Social conflicts, from policy debates to family disagreements, can easily devolve into angry words and personal attacks. Such heated confrontations, however, seldom resolve disagreements and can entrench opposing views.
A better approach to resolving interpersonal disagreements is to embrace characteristics that psychological scientists associate with wisdom, like intellectual humility, diverse viewpoints, and open-mindedness.
But applying these elements of wisdom can be difficult, especially during confrontations. The trick, according to new research published in the journal Psychological Science, is to train yourself in advance to reason about interpersonal conflicts in a wiser manner.
“People typically fail to reason wisely when facing social conflicts, so we designed an intervention to help them,” said Igor Grossmann, director of the Wisdom and Culture Lab at the University of Waterloo, Canada, and the lead author on the paper. “Our fundamental idea was to train people to see situations from a more detached, third-person perspective. This approach enables people to recognize the limits to their knowledge, acknowledge different ways the conflict may play out, and consider and balance multiple viewpoints.”
The researchers’ intervention is based on a rhetorical device called “illeism” — the practice of referring to oneself in the third person. Rather than saying “I feel hurt and angry,” a person might tell themselves, for example, “He feels hurt and angry.”
According to the researchers, by switching perspective from the first to the third person, a person becomes better able to evaluate their own knowledge and appreciate alternative views.

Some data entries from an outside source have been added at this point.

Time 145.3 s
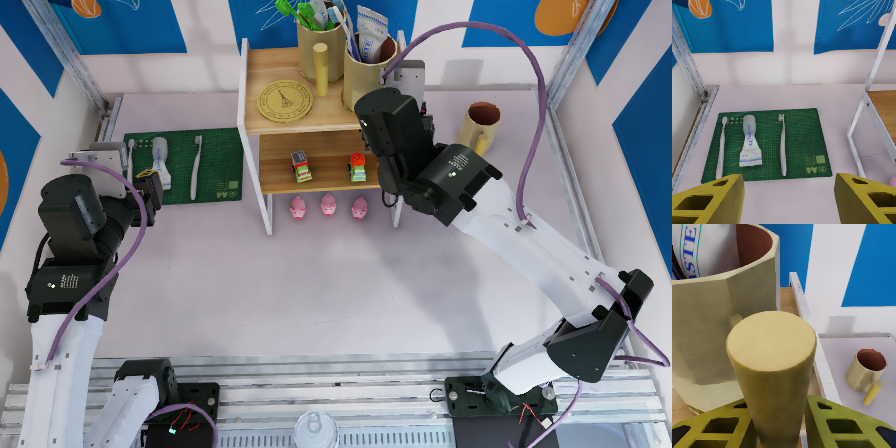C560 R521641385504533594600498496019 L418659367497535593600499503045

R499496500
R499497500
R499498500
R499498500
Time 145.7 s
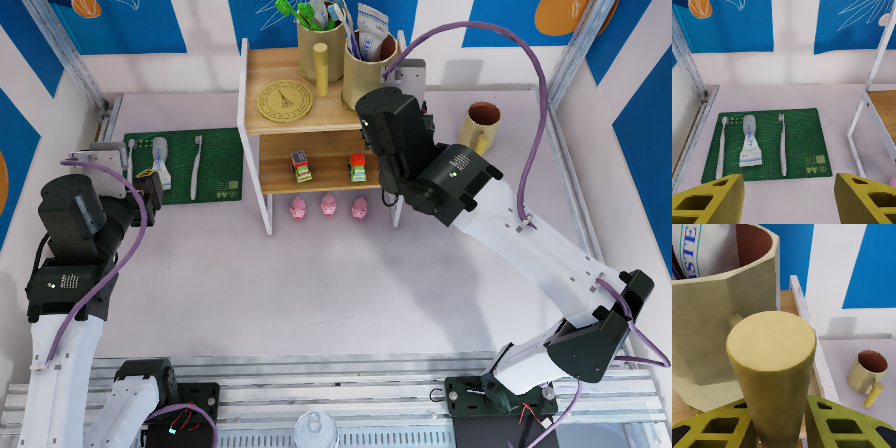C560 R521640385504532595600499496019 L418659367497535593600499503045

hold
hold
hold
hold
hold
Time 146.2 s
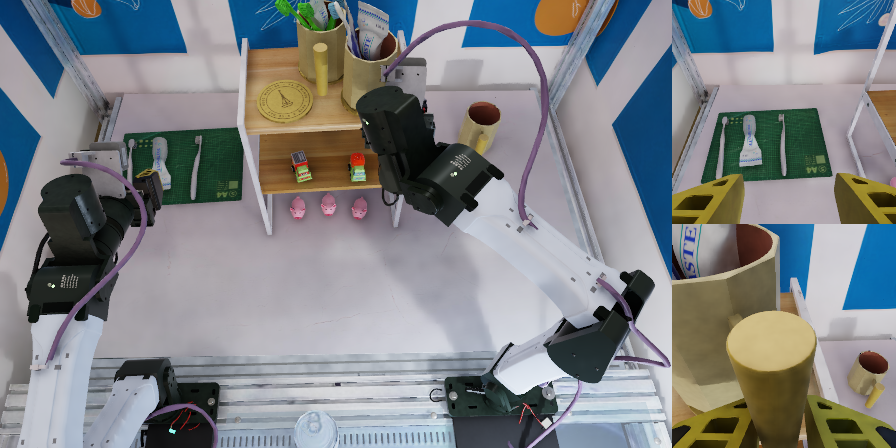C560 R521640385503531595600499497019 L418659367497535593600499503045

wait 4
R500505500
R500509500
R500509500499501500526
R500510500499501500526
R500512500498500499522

“A third-person viewpoint, however, is not the typical default position during a conversation or interaction,” said Grossmann. “We believed that through practice and training it can be possible to slowly inculcate this more wisdom-centered approach into a person’s conflict-resolution techniques.”
To test their hypothesis, the researchers conducted two field experiments.

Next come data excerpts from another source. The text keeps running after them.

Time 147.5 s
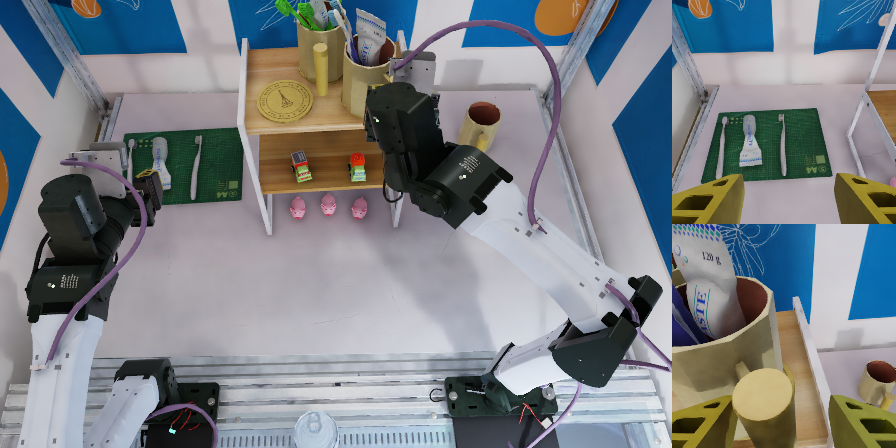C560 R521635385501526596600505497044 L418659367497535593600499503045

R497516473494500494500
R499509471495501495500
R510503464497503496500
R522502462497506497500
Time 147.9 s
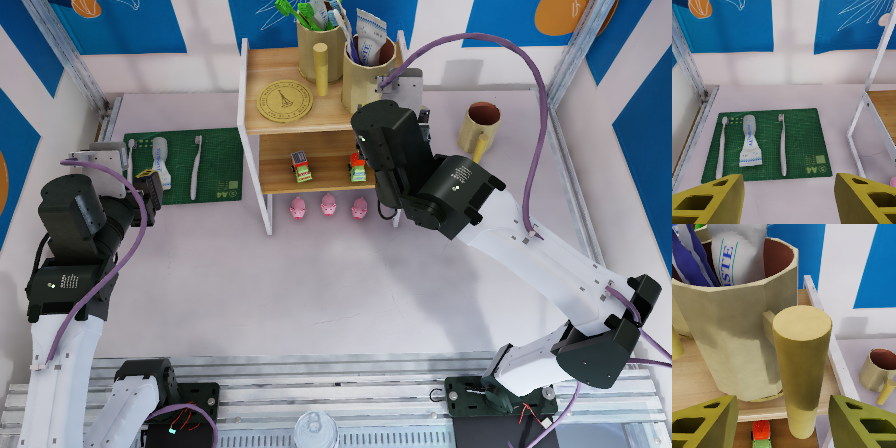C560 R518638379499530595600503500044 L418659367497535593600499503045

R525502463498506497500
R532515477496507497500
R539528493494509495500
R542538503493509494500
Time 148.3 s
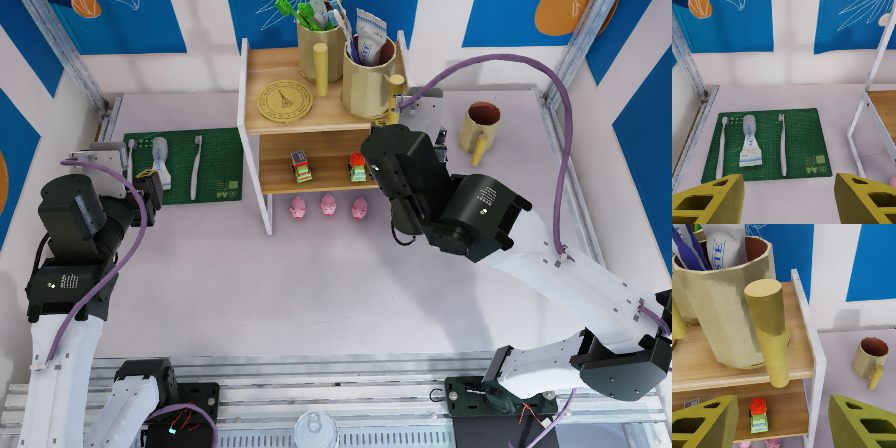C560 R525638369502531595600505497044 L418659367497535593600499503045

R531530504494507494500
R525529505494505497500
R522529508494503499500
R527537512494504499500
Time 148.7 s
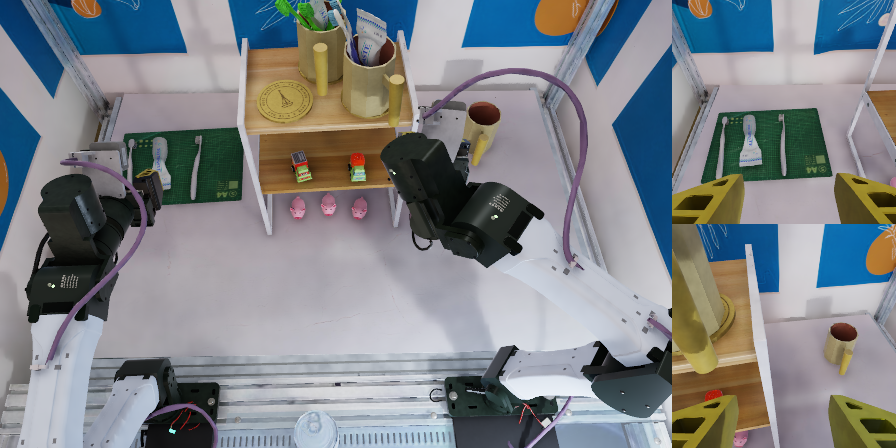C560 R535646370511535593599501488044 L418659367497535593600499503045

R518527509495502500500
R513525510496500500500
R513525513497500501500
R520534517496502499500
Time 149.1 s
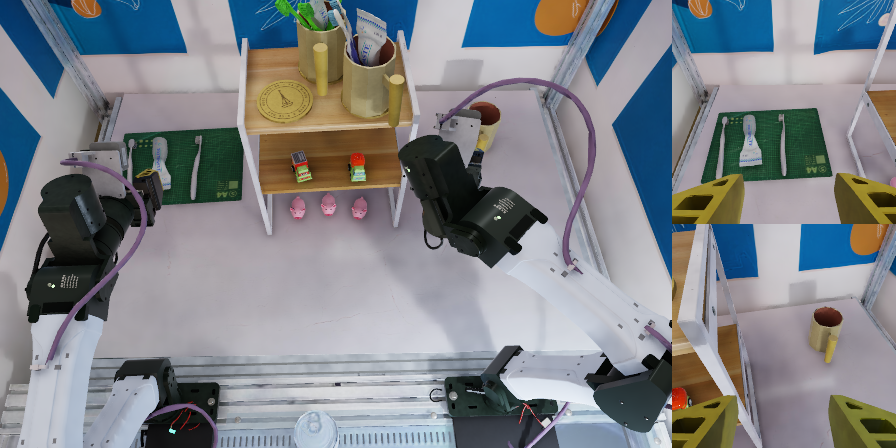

In the first, participants were given an initial in-lab assessment to gauge their thoughts about a hypothetical social-conflict situation. They were then instructed to keep a month-long daily journal in which they wrote about each day’s significant events. One group of participants wrote about their reflections in the first person. A second group did the same but in the third person.
At the end of the month, the participants were given a second in-lab assessment to see if the writing exercise impacted their reflections about another hypothetical social-conflict situation. The results revealed that the third-person writing group had developed a more wisdom-centric approach to how they thought about conflict. The first-person writing group showed much less change.
The second experiment involved a similar one-week writing assignment and evaluation, but it added a third group of participants who were given no instruction on how to write about their experiences. The results of the second experiment supported the conclusions of the first.
“Our research demonstrated effectiveness of the illeist diary writing for a change in wisdom compared to first-person and no-instruction diary reflections,” said Grossmann. “After the intervention, distanced self-reflection led to incremental shifts in wise reasoning about personally challenging interactions.”
The data suggest that this increase in wise reasoning occurred in part because distanced self-reflection broadened people’s typically narrow self-focus. This research provides the first empirical evidence for the trainability of wisdom in daily life when working through challenging interactions.